Is Kendrick Lamar Perfect?

By: Peter Kolb – Opinions Editor

Kendrick dropped another song two weeks ago: “The Heart Part 4.” Dropped out of nowhere, mostly. It’s his most recent new material since the 2015 half—album half—leftover compilation “untitled unmastered.”

I don’t know what to expect from new Kendrick anymore. I really don’t. I don’t know if it’ll be a banger. If it’ll be a call to social justice. If it’ll be a personal story of his Compton roots, I really don’t know. The only thing I know to expect from new Kendrick in 2017 is that it will be — without a doubt — good.

As Kendrick’s voice wandered into “The Heart Part 4” I wondered: is Kendrick Lamar perfect? Can this man do any wrong? For real. I’m not even a Kendrick “stan,” he wouldn’t even break my top 5 favorite rappers. But goodness gracious, absolutely no one can touch this man.

So there’s the question. Is Kendrick Lamar perfect? Not: “is he the best rapper right now?” He is. Stop arguing. And more importantly: please, God, stop comparing him to J. Cole.

I’ll attempt to answer that question through a structured analysis and comparison of Kendrick versus other greats, using six qualities I’ve come up with that go into a “perfect” rapper.
Warning, this is all subjective. These rankings aren’t factual or final, I’m just trying to find out if Kendrick is mortal or not so relax. For each quality, I’ll compare Kendrick to the rapper that I believe would receive a perfect 10 in the respective category. It’ll make sense, I’ll stop explaining.

1. Voice
In my opinion, voice is the most underrated asset a rapper has. How much does their voice pull you in, make you want to listen to what they have to say?

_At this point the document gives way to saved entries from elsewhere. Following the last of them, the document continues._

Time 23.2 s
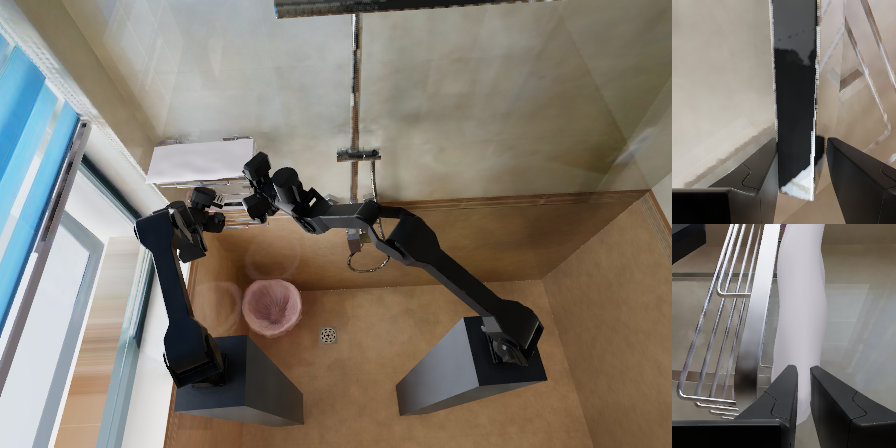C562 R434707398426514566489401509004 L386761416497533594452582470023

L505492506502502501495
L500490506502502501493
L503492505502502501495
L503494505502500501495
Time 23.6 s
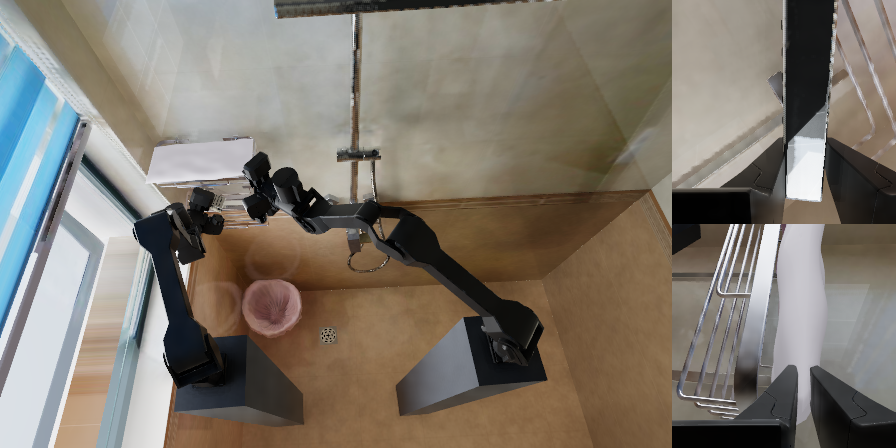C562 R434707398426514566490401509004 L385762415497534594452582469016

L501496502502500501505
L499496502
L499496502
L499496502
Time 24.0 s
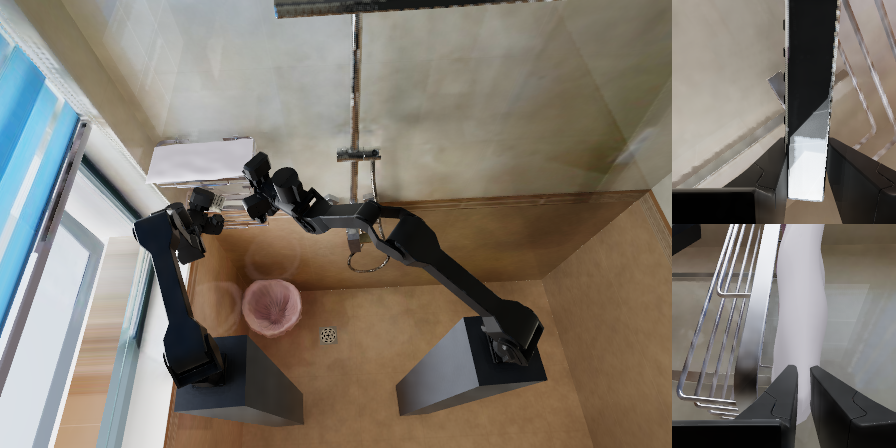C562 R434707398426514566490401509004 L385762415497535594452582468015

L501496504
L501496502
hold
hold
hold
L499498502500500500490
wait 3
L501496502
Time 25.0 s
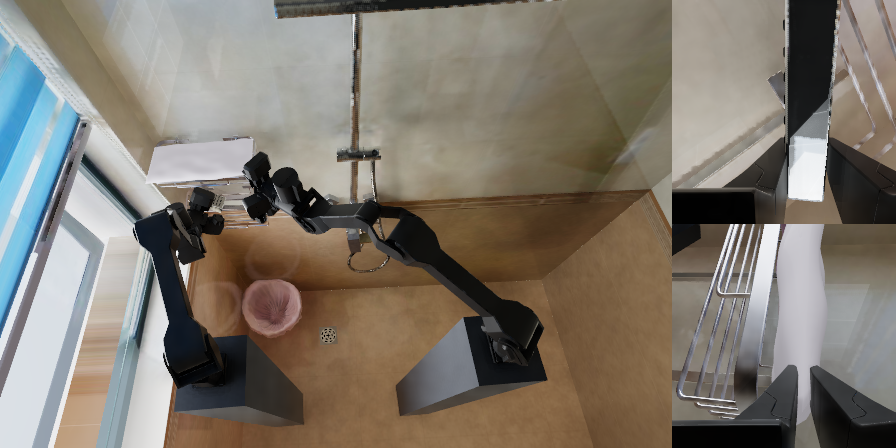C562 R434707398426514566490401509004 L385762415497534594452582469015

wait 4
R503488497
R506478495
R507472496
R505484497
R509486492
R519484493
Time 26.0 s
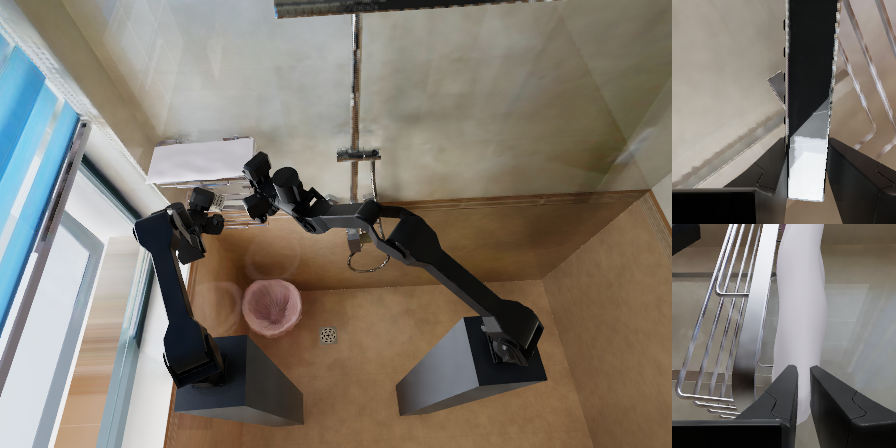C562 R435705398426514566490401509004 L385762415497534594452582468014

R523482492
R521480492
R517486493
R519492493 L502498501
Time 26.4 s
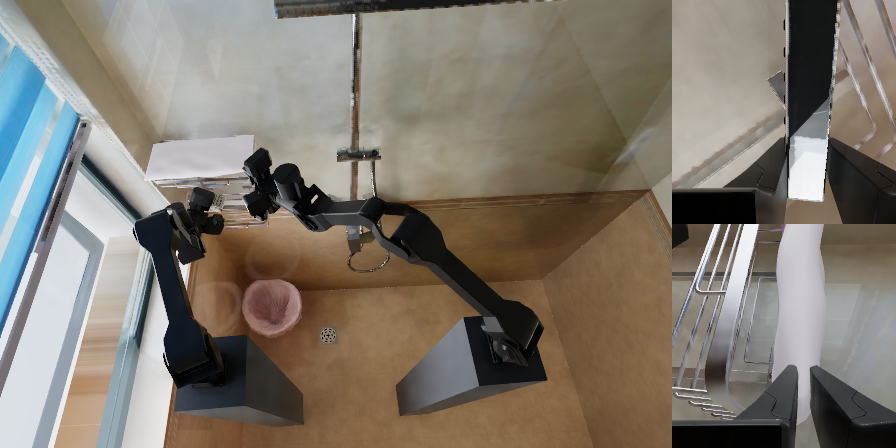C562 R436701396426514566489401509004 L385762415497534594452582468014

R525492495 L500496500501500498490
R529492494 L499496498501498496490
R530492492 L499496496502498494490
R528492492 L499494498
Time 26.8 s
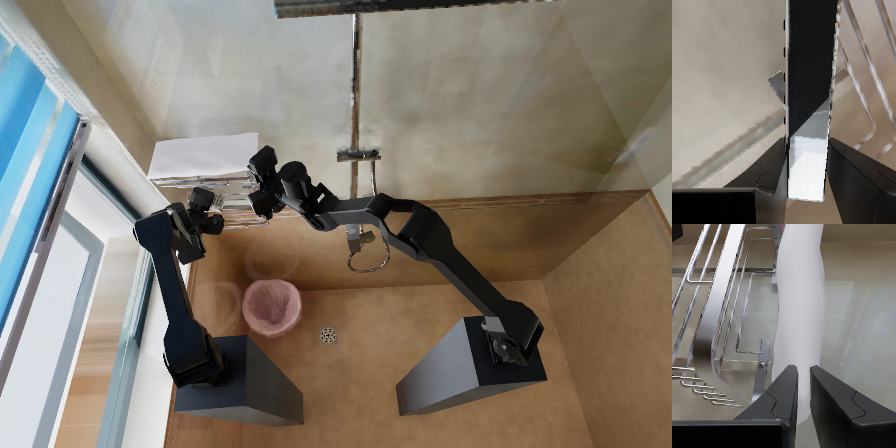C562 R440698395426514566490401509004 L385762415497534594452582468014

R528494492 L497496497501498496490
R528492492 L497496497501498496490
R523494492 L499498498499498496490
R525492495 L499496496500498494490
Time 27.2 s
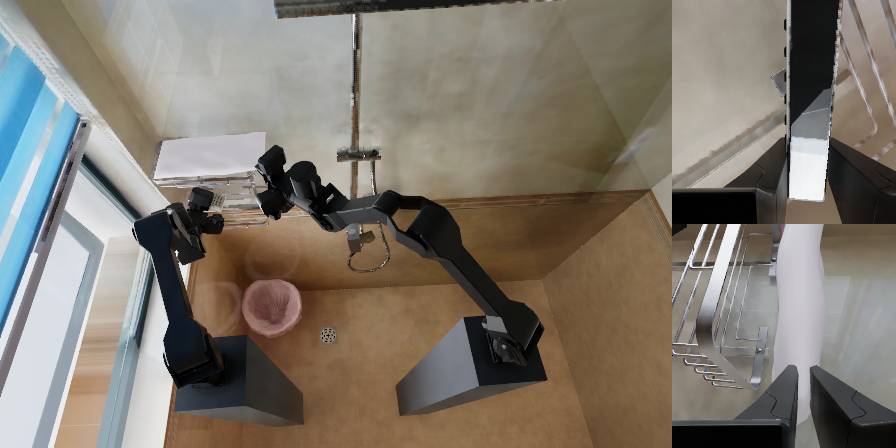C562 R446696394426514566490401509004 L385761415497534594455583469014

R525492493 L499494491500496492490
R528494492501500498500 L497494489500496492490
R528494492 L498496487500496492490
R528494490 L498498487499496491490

On a scale of 1—10, I see Young Thug receiving the perfect score. His voice is charmingly unique and astonishingly flexible without drawing attention away from the music itself (compared to someone like Chance, who’s frequently annoying voice would probably get like an 8 on this scale).

Kendrick, more of the same… and more. Kendrick’s voice is unique, similar to Andre’s. It’s unusually high while still maintaining an aggressive and intimidating tone. However, what Kendrick does better than anyone else — better than Andre — is playing with his voice on a consistent basis. Kendrick on “King Kunta” sounds entirely different than Kendrick on “Institutionalized.”

He bends contorts and morphs it into different characters, often times within the same song. His one minute long feature on Eminem’s “Love Game” uses six different versions of Kendrick throughout the verse. That’s more than Nicki Minaj on “Monster.” However, Kendrick has never barked like a dog on a track and turned it to a banger. Kendrick gets a 9.
2. Flow and Lyricism

These two really should be separate. But, for the sake of word conservation, I’ll smush ‘em. MF DOOM gets the 10 on this scale. DOOM’s wordplay is simply out of this world. His rhyme schemes are sporadic while catchy. Comforting while stimulating. DOOM’s lyricism and flow takes the listener for a ride while still managing to paint vivid and at times humorous images.

Kendrick is not on the level of DOOM. However, he’s up there. Similarly to his voice, Kendrick makes sure to keep listeners on their toes by introducing multiple flow switches in almost every verse he spits. Seriously, I am unable to find a song in his discography where K Dot sticks with the same flow.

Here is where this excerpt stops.